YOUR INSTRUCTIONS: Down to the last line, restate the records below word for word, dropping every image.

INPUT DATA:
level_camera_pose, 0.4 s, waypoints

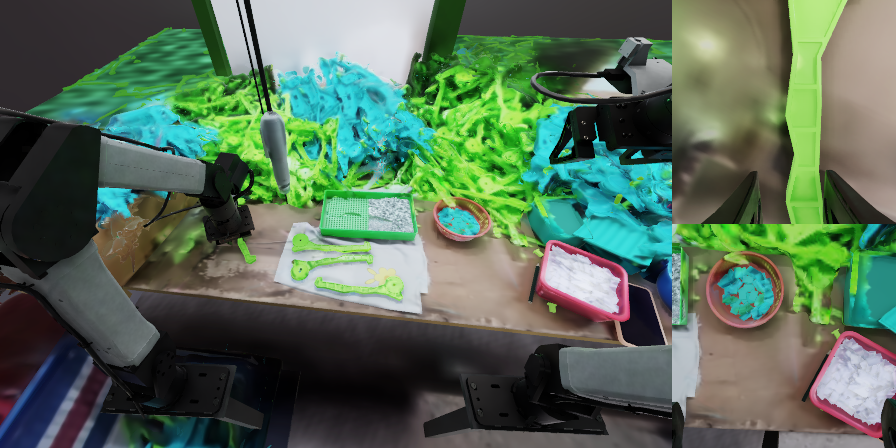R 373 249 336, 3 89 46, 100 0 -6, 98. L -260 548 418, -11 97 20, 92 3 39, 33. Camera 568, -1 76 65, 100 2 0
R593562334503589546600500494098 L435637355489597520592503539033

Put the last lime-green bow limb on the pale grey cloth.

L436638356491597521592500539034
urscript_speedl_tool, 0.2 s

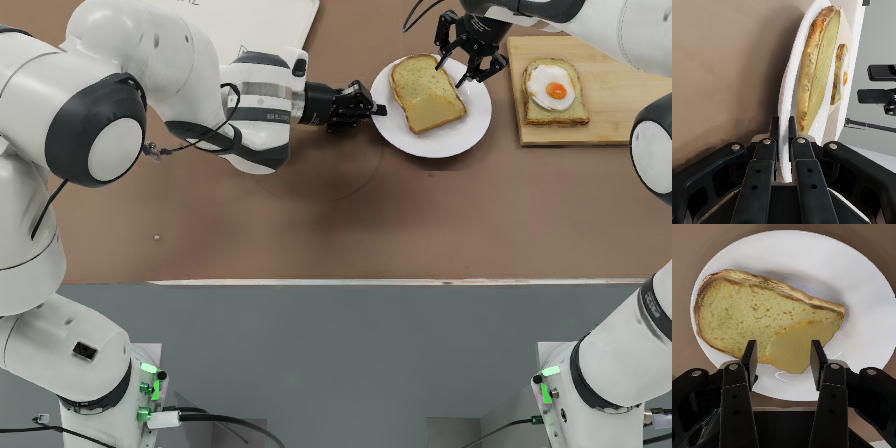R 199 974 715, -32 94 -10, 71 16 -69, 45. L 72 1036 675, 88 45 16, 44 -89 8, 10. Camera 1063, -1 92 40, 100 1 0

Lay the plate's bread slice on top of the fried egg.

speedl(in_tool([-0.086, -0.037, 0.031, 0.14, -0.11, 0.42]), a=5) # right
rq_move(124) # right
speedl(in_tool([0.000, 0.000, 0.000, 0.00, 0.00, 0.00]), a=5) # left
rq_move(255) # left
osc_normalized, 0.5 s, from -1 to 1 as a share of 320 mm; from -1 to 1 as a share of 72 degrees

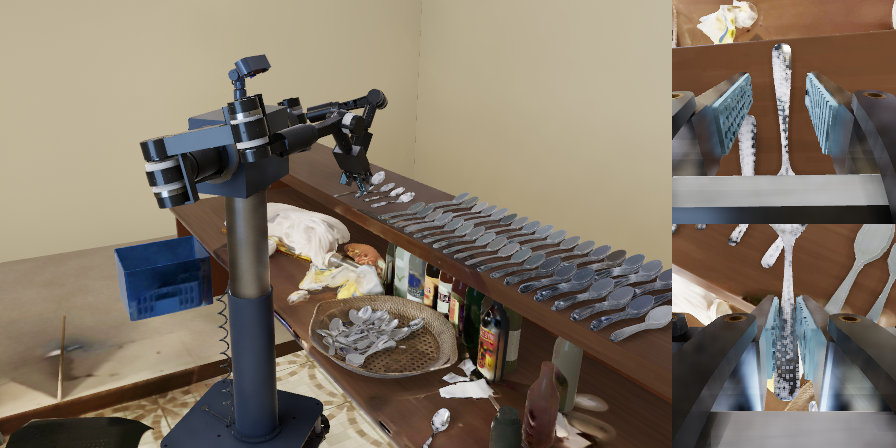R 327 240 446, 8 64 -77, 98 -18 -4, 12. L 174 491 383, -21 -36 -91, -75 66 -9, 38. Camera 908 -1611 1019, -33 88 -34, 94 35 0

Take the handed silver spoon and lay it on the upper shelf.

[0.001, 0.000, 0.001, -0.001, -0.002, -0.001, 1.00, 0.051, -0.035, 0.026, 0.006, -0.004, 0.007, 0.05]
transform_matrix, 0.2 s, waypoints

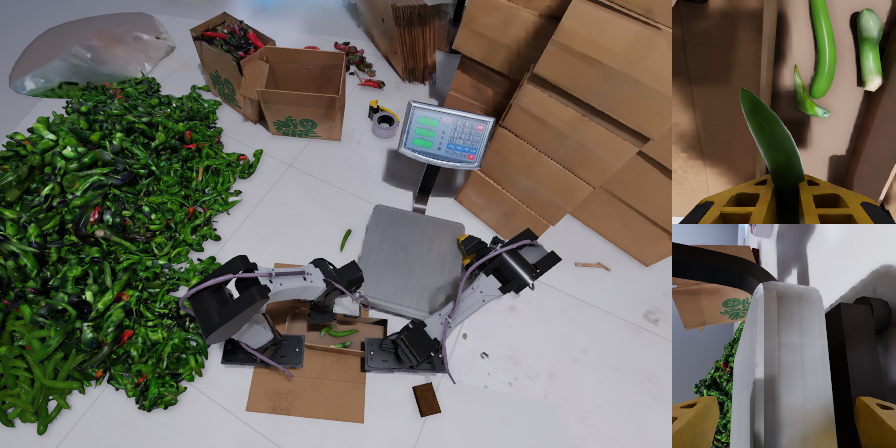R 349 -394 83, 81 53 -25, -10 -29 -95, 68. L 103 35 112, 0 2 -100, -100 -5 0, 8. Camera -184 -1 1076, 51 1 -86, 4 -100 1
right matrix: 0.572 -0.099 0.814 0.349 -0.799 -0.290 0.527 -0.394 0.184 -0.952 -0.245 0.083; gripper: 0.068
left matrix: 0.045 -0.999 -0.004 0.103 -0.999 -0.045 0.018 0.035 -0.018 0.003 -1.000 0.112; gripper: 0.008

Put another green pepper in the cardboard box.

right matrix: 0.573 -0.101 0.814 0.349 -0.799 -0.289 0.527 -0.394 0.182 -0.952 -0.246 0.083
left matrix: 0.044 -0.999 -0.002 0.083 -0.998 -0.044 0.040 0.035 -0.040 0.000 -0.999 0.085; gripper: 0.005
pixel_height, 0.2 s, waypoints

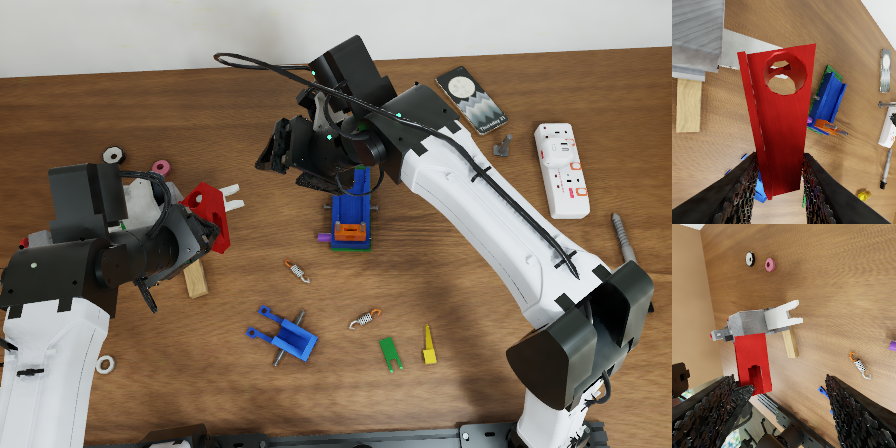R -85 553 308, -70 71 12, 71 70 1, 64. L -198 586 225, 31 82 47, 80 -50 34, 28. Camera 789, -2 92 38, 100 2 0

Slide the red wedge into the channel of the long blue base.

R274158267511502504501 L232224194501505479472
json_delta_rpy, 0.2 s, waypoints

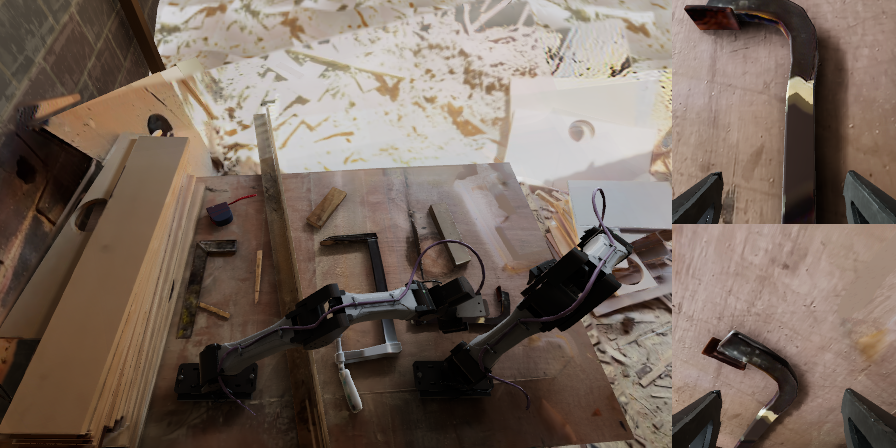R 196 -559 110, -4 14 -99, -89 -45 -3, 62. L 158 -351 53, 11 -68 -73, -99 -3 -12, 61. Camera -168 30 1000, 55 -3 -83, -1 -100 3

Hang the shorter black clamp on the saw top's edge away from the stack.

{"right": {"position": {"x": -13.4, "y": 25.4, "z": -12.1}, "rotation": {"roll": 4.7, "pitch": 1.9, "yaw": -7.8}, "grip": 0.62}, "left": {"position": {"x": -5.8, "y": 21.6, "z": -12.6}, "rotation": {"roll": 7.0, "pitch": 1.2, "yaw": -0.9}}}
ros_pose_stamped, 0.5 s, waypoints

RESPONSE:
level_camera_pose, 0.4 s, waypoints

R 373 249 336, 3 89 46, 100 0 -6, 98. L -260 548 418, -11 97 20, 92 3 39, 33. Camera 568, -1 76 65, 100 2 0
R593562334503589546600500494098 L435637355489597520592503539033

Put the last lime-green bow limb on the pale grey cloth.

L436638356491597521592500539034
urscript_speedl_tool, 0.2 s

R 199 974 715, -32 94 -10, 71 16 -69, 45. L 72 1036 675, 88 45 16, 44 -89 8, 10. Camera 1063, -1 92 40, 100 1 0

Lay the plate's bread slice on top of the fried egg.

speedl(in_tool([-0.086, -0.037, 0.031, 0.14, -0.11, 0.42]), a=5) # right
rq_move(124) # right
speedl(in_tool([0.000, 0.000, 0.000, 0.00, 0.00, 0.00]), a=5) # left
rq_move(255) # left
osc_normalized, 0.5 s, from -1 to 1 as a share of 320 mm; from -1 to 1 as a share of 72 degrees

R 327 240 446, 8 64 -77, 98 -18 -4, 12. L 174 491 383, -21 -36 -91, -75 66 -9, 38. Camera 908 -1611 1019, -33 88 -34, 94 35 0

Take the handed silver spoon and lay it on the upper shelf.

[0.001, 0.000, 0.001, -0.001, -0.002, -0.001, 1.00, 0.051, -0.035, 0.026, 0.006, -0.004, 0.007, 0.05]
transform_matrix, 0.2 s, waypoints

R 349 -394 83, 81 53 -25, -10 -29 -95, 68. L 103 35 112, 0 2 -100, -100 -5 0, 8. Camera -184 -1 1076, 51 1 -86, 4 -100 1
right matrix: 0.572 -0.099 0.814 0.349 -0.799 -0.290 0.527 -0.394 0.184 -0.952 -0.245 0.083; gripper: 0.068
left matrix: 0.045 -0.999 -0.004 0.103 -0.999 -0.045 0.018 0.035 -0.018 0.003 -1.000 0.112; gripper: 0.008

Put another green pepper in the cardboard box.

right matrix: 0.573 -0.101 0.814 0.349 -0.799 -0.289 0.527 -0.394 0.182 -0.952 -0.246 0.083
left matrix: 0.044 -0.999 -0.002 0.083 -0.998 -0.044 0.040 0.035 -0.040 0.000 -0.999 0.085; gripper: 0.005
pixel_height, 0.2 s, waypoints

R -85 553 308, -70 71 12, 71 70 1, 64. L -198 586 225, 31 82 47, 80 -50 34, 28. Camera 789, -2 92 38, 100 2 0

Slide the red wedge into the channel of the long blue base.

R274158267511502504501 L232224194501505479472
json_delta_rpy, 0.2 s, waypoints

R 196 -559 110, -4 14 -99, -89 -45 -3, 62. L 158 -351 53, 11 -68 -73, -99 -3 -12, 61. Camera -168 30 1000, 55 -3 -83, -1 -100 3

Hang the shorter black clamp on the saw top's edge away from the stack.

{"right": {"position": {"x": -13.4, "y": 25.4, "z": -12.1}, "rotation": {"roll": 4.7, "pitch": 1.9, "yaw": -7.8}, "grip": 0.62}, "left": {"position": {"x": -5.8, "y": 21.6, "z": -12.6}, "rotation": {"roll": 7.0, "pitch": 1.2, "yaw": -0.9}}}
ros_pose_stamped, 0.5 s, waypoints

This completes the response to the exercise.